How does operations science relate to operations strategy?
Organizational or business strategy sets the goals -- which customers, which products, which channels, how much to spend. That choice defines a performance envelope. Operations strategy is the design, implementation, and control of buffers and variability to meet that envelope. Offering more products and chasing more customers adds variability; operations strategy decides how to deploy capacity and inventory buffers to deliver against the envelope the business strategy set. The two are connected -- Dell's demand-shaping through pricing and configuration discounts is an example of operations and sales strategy working together, though doing demand shaping well still requires understanding how your resources behave.
Can you really manage variability predictably?

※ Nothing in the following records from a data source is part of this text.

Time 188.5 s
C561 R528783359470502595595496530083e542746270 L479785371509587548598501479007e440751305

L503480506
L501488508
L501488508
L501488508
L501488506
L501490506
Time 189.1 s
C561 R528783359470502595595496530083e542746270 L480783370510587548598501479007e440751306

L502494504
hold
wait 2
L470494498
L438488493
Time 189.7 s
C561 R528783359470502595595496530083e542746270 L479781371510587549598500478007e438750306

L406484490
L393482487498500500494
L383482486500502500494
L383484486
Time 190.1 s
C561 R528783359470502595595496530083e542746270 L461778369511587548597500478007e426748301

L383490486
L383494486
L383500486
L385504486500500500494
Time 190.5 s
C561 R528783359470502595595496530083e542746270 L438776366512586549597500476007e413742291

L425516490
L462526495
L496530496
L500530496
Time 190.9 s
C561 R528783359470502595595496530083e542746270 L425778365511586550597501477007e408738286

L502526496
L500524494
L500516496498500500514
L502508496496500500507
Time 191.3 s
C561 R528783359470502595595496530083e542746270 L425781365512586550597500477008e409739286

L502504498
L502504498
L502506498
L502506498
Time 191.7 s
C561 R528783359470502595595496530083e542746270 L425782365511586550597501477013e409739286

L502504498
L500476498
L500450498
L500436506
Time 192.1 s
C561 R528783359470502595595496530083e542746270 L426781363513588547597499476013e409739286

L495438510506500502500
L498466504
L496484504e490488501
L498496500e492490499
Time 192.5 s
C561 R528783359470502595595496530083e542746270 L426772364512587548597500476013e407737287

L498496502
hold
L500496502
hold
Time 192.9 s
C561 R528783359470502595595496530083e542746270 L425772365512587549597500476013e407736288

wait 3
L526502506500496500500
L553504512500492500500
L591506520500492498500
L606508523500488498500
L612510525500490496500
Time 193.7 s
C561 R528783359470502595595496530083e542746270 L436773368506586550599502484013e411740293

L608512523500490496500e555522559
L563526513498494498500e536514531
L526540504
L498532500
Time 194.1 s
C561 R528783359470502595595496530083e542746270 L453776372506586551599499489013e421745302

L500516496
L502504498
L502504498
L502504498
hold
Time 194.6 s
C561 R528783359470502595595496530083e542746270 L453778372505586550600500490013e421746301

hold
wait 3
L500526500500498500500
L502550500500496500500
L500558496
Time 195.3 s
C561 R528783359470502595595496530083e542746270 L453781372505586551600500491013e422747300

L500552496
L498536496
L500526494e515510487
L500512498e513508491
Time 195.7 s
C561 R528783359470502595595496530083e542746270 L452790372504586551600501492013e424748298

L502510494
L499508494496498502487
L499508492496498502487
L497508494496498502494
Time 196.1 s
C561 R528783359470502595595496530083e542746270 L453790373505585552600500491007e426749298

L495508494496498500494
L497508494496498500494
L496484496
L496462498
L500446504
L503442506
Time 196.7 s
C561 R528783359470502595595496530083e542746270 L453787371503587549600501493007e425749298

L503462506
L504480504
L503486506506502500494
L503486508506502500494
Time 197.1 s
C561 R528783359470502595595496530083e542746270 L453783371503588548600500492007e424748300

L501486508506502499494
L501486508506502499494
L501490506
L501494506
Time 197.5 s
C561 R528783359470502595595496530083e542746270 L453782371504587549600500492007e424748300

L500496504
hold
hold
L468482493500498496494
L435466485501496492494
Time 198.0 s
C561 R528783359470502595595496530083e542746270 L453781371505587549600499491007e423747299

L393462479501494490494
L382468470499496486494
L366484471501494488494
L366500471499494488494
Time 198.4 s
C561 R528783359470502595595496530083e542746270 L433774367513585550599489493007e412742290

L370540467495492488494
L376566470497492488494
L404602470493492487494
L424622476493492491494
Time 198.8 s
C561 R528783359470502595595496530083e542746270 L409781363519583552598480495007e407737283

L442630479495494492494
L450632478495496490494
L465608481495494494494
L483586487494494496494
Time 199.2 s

You can't predict the future -- you can't say what will happen next Friday at 3 p.m. But you can select a range of variability in supply and transformation, then set your resources and buffers (capacity, inventory, time) to deliver a given cycle time and service level at a given cost. Within that planned range, performance becomes predictable. When reality exceeds the range, you make a deliberate decision: accept lower service or higher cost, or let a one-time event pass. The firefighting and heroics drop sharply once the organization shares this understanding.
How does operations science relate to Lean and the Toyota Production System?
Ed sees high alignment and warns against misreading either. He wouldn't tell anyone to abandon Lean -- you've built the language and the system around it. The risk is driving decisions without the underlying science and producing unintended consequences. A misread of "waste" that treats machine downtime as something to eliminate by running everything to 100% violates what the science predicts and lengthens lead times -- the opposite of Lean's intent. This echoes Taiichi Ohno's own teaching that idle people or idle machines aren't the problem; idle flow of product through the system is. Operations science is agnostic to your chosen methodology and provides the scientific foundation underneath whatever you use. As Ed frames it, the science shows you what will happen if you push utilization to 100% -- it doesn't forbid it, it predicts the consequence.
What does "optimal" actually mean in operations science?
Ed's working definition after decades in the field: maximum throughput to meet demand, at minimum cost (fixed and variable, in people, plant, and equipment), at whatever service level you choose. Sales will always want 100% on-time delivery, but that may be prohibitively expensive. Optimal is maximum throughput, minimum cycle time, and minimum cost together -- and what that combination looks like differs from business to business. Operations science helps you find the specific answer for yours.